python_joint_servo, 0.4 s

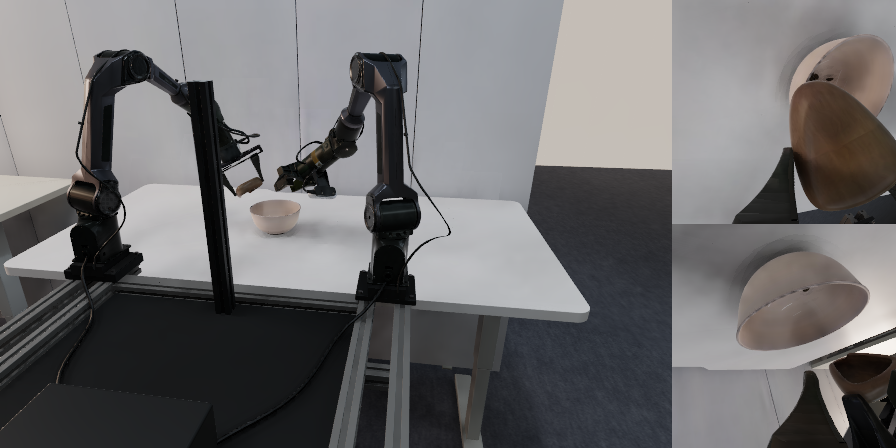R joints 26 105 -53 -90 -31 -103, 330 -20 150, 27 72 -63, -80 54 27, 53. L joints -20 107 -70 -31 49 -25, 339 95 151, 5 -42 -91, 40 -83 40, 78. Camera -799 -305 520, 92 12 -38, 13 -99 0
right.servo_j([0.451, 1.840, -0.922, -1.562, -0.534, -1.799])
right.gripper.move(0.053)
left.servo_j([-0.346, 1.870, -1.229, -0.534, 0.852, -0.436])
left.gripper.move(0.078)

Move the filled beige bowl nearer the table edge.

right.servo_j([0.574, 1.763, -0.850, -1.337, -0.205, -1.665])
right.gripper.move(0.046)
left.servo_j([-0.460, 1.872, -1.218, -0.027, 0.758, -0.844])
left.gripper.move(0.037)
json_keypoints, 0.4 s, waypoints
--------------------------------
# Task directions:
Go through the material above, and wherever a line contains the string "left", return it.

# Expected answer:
left.servo_j([-0.346, 1.870, -1.229, -0.534, 0.852, -0.436])
left.gripper.move(0.078)
left.servo_j([-0.460, 1.872, -1.218, -0.027, 0.758, -0.844])
left.gripper.move(0.037)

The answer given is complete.